以下ではこの3点がなぜ深刻な問題を引き起こすのかにつき具体的に説明します。

実際に7×50の双眼鏡で夜空を見るとこんなふうに見えます。( イメージです)

視野の周辺が白けて見えるのです。

なぜこんなことが起こるのでしょうか?

一番厄介なのは「眼の暗順応」です。

人間の眼というのは物が良く見えるように常に感度を調節して順応するようになっています。

ただこのメカニズムはカメラの露光量の調節よりも少し複雑で、カメラのセンサーのようにISO感度を一律に変化させるのではなく、網膜細胞単位(=部分ごとに)で変化させることができるようになっているのです。
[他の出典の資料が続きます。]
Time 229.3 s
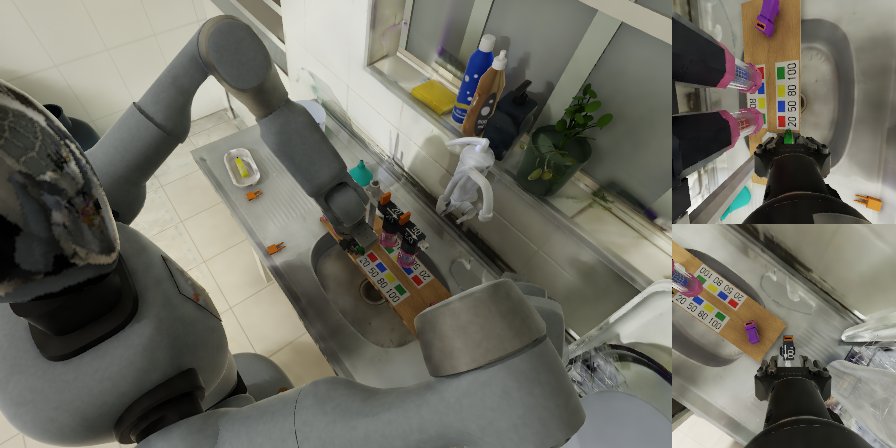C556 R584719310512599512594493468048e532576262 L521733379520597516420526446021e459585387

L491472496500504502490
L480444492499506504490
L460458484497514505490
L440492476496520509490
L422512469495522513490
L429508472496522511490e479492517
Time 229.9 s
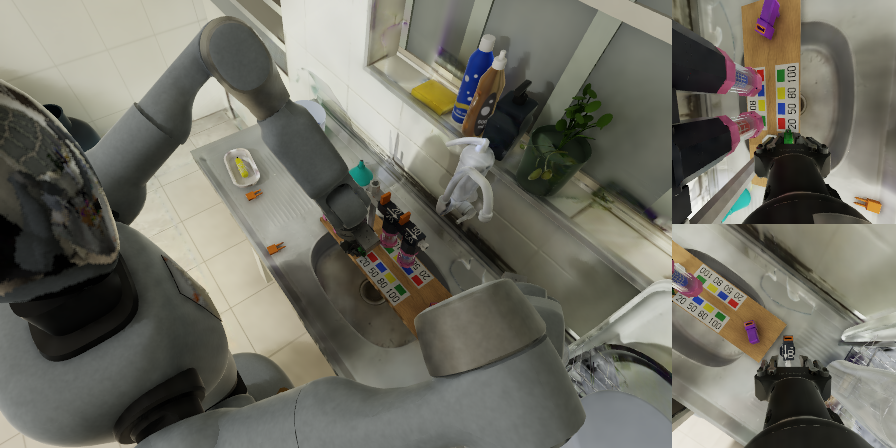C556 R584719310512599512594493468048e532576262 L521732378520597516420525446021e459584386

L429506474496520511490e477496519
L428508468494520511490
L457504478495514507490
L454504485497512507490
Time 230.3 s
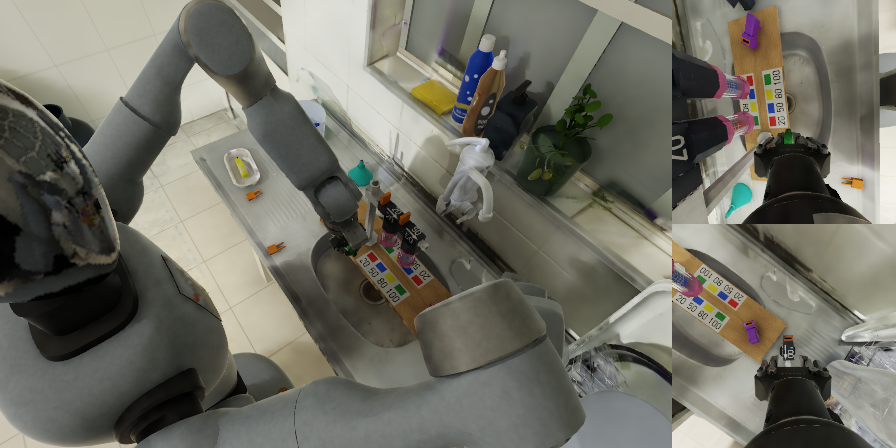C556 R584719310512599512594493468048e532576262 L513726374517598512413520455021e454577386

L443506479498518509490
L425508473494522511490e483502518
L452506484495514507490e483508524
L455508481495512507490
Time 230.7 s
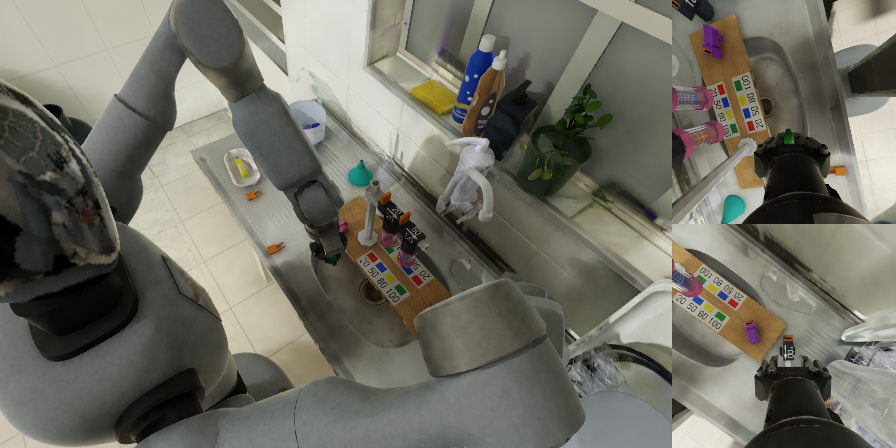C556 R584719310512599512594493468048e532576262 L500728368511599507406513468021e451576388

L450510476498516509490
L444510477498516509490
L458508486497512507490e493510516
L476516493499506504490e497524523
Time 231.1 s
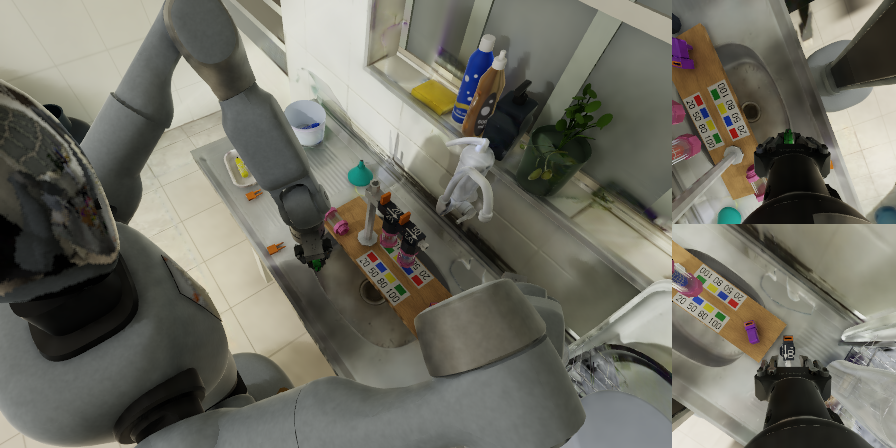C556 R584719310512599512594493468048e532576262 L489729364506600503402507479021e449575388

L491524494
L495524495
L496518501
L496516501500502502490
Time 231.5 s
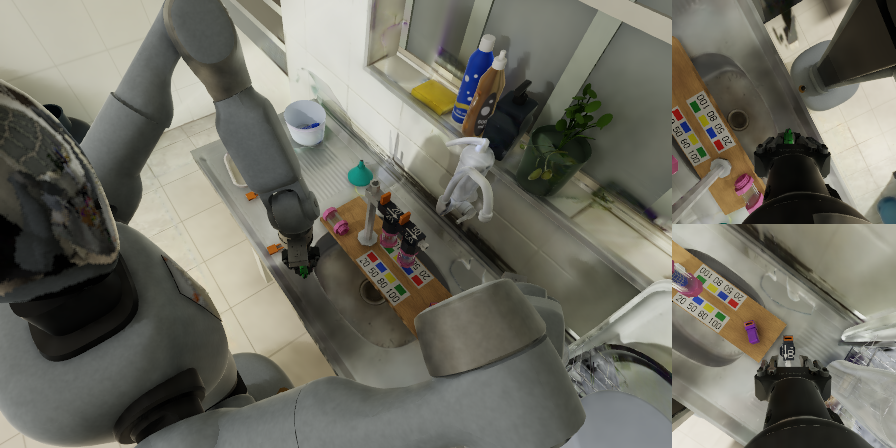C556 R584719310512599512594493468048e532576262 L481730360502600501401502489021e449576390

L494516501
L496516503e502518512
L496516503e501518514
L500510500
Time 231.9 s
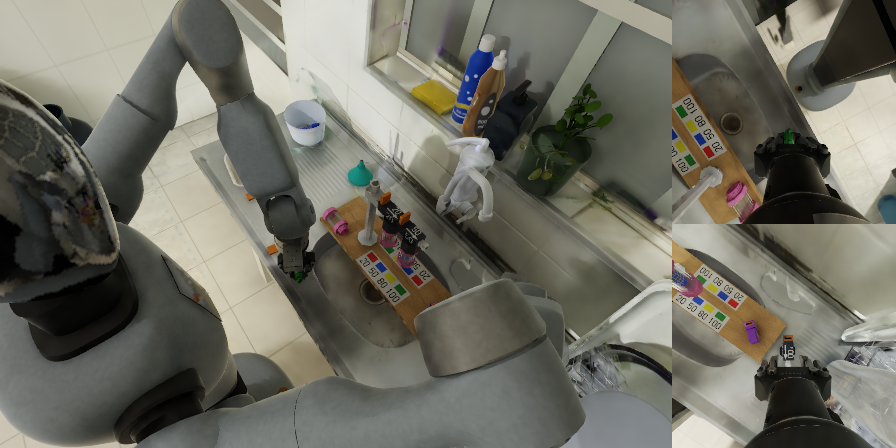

双眼鏡を覗いたときに見えている視野円の外側は真っ黒に見えます。

通常双眼鏡を覗いたときに視野中心付近にある対象は双眼鏡を動かすのではなく、眼球を動かして見回して眺めます。(視野の端のほうに行くと見えづらくなるので双眼鏡を動かして対象を中心付近に移動させると思いますがある程度の範囲は動かさずに見回すのが普通です。)

この眼球の移動により、視野円外の暗い部分で暗順応していた部分が視野内を見ることになります。

暗順応していたということは黒い部分を少しでも明るく見ようと視細胞が(視野円内よりも)感度を上げているということです。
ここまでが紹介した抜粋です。